Tomorrow (Thursday) night, the Southwest Design Review Board takes its first look at 4745 40th SW, an apartment complex planned right across the street from the Masonic Temple and the southwest edge of the 4755 Fauntleroy Way megaproject.
Its design packet for the meeting is available online – you can see it here. We spoke recently with Suzi Morris from Phoenix-headquartered Alliance Residential, which is buying the property and developing the site, to find out more about the project in advance of the Early Design Guidance meeting.
The site is “split-zoned,” which means the two buildings comprising the project will be different heights:
Six (south building) and seven (north building) stories are what’s currently planned. Depending on how design review goes, they are expecting it to have 145 to 150 units, ranging from 400 square feet to 1000 square feet. Parking will be in the range that most recent projects have planned – .8 or .9 per unit. Encore Architects, a new firm formed by veteran local architects, is working on the project.
Another current trend that includes this project – planning “live-work” space rather than outright commercial. Morris says they feel that will suit 40th SW well.
Alliance has three other Seattle projects right now – one in Ballard, 166 units, completed this past February and 50 percent leased; the other two are in Capitol Hill, one with 105 units and the other with 248 units, breaking ground this July.
Morris stresses that they “try to build to the context of the neighborhood and who’s living in it.” Some of the units will have decks facing out to the forthcoming city park in the center of that block on 40th.
This is considered a “great location” and the 150-unit building size, “a great size.” Alliance has “had West Seattle on our list for a while” and in fact almost bought a different building site here last year but “that didn’t work out” – they’re not disclosing what site it was, though.

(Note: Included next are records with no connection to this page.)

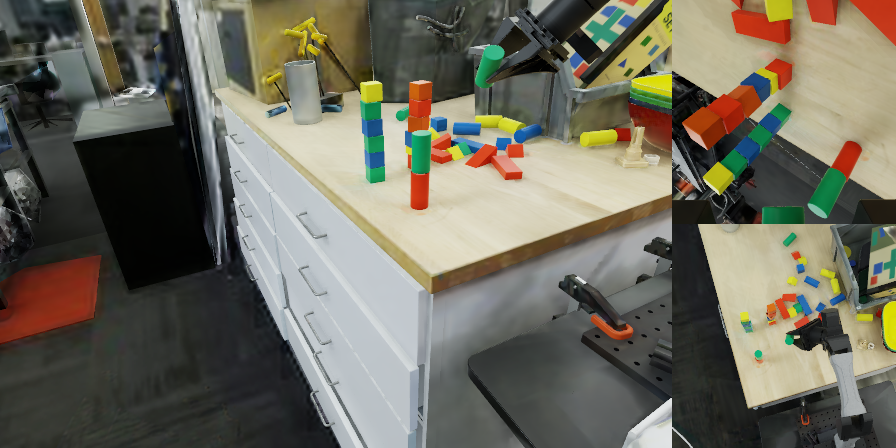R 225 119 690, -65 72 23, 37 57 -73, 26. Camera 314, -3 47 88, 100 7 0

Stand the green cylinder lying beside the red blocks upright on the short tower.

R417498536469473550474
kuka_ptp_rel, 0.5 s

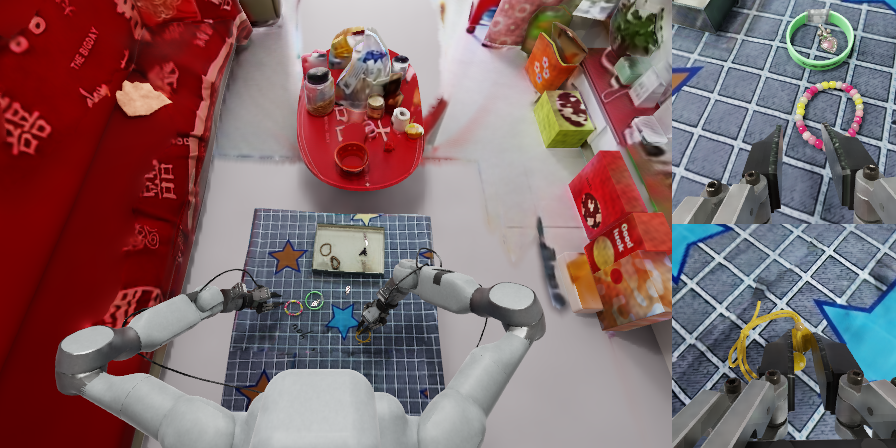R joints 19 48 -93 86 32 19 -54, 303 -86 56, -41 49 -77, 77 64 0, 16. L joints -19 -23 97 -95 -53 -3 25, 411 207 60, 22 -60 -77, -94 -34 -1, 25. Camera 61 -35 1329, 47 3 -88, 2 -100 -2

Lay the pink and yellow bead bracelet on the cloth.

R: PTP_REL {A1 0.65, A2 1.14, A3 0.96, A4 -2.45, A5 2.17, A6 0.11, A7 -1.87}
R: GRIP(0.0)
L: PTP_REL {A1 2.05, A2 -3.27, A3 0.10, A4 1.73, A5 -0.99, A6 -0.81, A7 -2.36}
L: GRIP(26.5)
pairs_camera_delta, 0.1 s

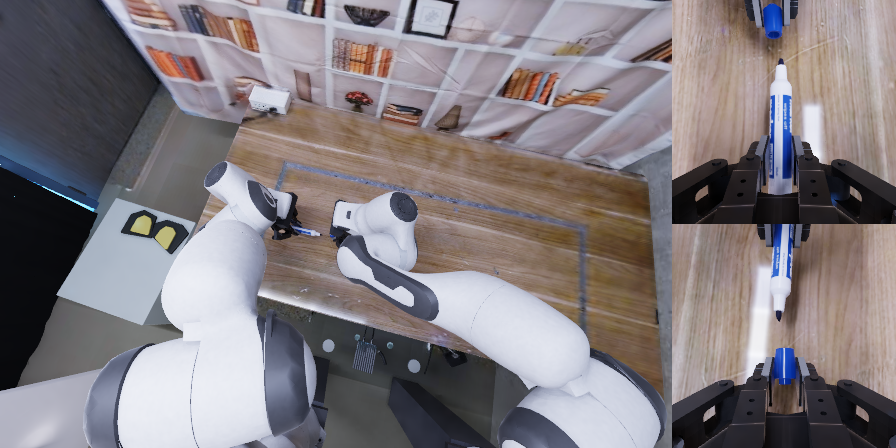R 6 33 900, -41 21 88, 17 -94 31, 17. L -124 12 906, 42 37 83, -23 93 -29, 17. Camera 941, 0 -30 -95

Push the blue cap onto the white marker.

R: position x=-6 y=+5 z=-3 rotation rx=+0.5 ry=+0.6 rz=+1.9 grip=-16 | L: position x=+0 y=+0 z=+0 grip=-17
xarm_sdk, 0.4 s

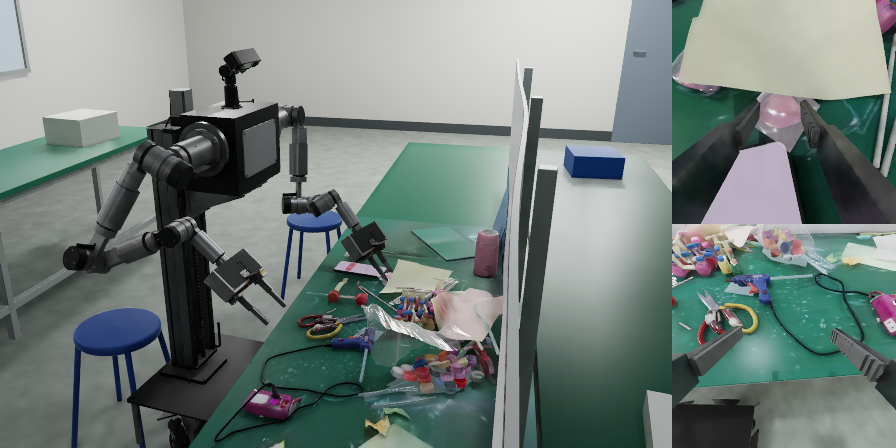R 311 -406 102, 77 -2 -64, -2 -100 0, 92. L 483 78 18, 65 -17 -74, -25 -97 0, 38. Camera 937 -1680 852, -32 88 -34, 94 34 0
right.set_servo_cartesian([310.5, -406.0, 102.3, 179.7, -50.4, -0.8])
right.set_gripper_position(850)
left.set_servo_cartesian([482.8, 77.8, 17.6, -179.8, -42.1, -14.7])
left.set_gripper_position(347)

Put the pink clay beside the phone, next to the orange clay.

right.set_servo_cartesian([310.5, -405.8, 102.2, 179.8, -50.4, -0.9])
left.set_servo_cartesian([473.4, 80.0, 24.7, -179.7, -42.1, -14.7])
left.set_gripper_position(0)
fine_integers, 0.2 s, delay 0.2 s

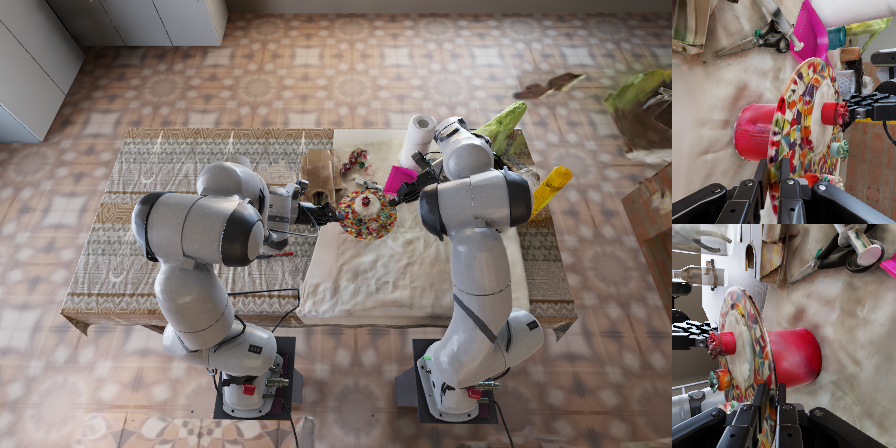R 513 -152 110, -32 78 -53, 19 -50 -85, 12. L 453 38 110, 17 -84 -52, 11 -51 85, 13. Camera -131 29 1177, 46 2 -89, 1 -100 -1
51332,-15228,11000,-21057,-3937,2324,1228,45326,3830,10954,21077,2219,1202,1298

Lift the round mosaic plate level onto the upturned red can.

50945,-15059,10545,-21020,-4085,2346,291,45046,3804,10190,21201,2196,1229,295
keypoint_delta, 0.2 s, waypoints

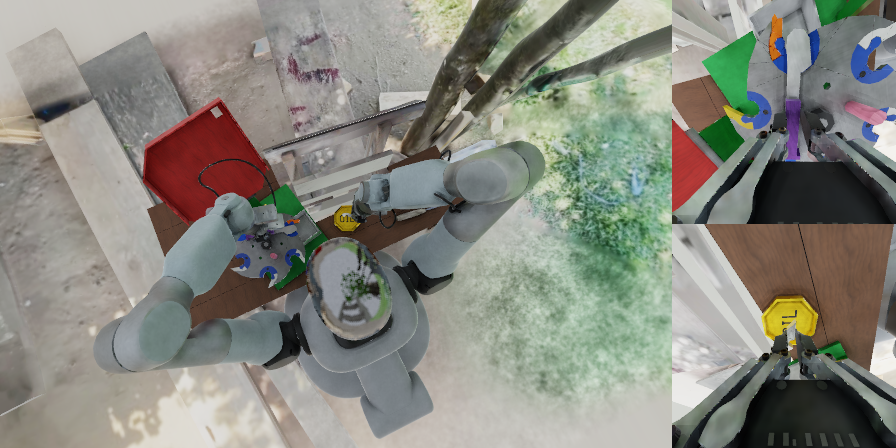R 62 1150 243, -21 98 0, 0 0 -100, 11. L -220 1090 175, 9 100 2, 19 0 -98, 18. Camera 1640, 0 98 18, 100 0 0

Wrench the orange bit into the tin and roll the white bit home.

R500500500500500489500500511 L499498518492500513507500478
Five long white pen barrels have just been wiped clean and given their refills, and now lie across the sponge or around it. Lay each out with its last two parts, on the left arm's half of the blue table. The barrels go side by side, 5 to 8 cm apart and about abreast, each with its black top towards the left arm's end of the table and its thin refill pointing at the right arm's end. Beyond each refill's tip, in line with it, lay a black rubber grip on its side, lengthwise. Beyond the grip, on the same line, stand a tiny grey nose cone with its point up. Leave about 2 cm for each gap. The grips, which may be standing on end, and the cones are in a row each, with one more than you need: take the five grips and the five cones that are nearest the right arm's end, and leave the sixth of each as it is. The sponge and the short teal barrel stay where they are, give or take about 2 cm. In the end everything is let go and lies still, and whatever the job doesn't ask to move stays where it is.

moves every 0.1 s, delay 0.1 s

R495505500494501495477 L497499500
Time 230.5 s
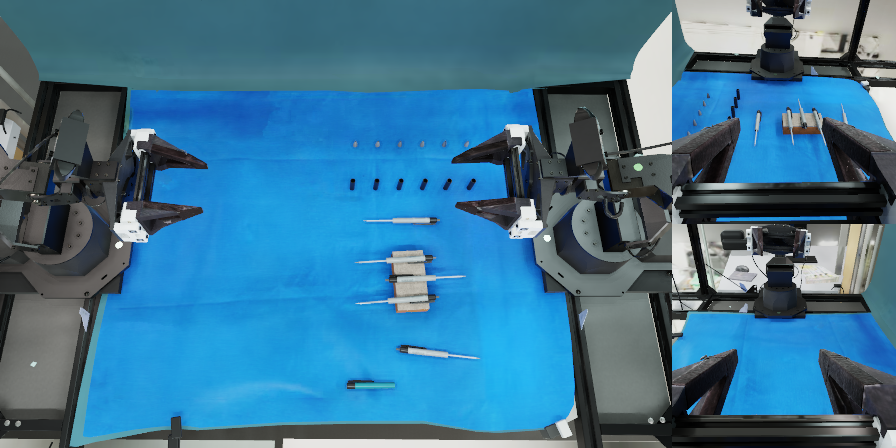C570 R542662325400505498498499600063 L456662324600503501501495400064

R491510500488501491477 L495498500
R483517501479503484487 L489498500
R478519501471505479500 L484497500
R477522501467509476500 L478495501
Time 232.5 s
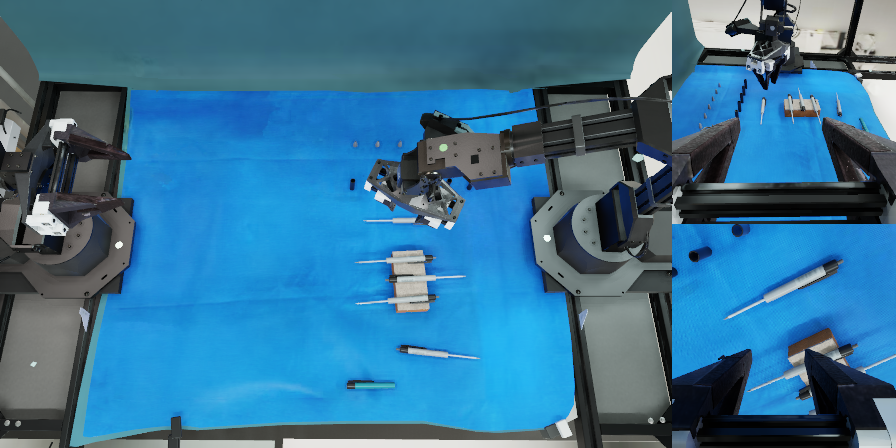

Alliance manages its own properties, and expects this building to have amenities including a second-story courtyard, outdoor entertainment area, roof deck, two entertainment spaces, community events to connect residents, plus bicycle storage.
If the process moves at the pace they’re hoping for, they hope to break ground for the project next spring, and like most projects of this size, it should take about a year and a half to be built. There are no alley or street vacations involved in this project, which will have an alley entrance for the garage. The two-story office building on the site now, though only 24 years old, will be torn down – it’s “not the highest and best use of the site,” is how Morris put it. The project is not yet named, though you will see “Broadstone” on the design packet – that’s a brand of sorts for Alliance, it was explained.
They believe “the market is still strong; the vacancy rate (in the city) is still low. From a national perspective, Seattle is still one of the strongest cities to invest in. The job growth here is stronger than most markets.”
Tomorrow night’s Design Review meeting is at 6:30 pm upstairs at the Senior Center of West Seattle (California/Oregon). As always, public comment is welcome.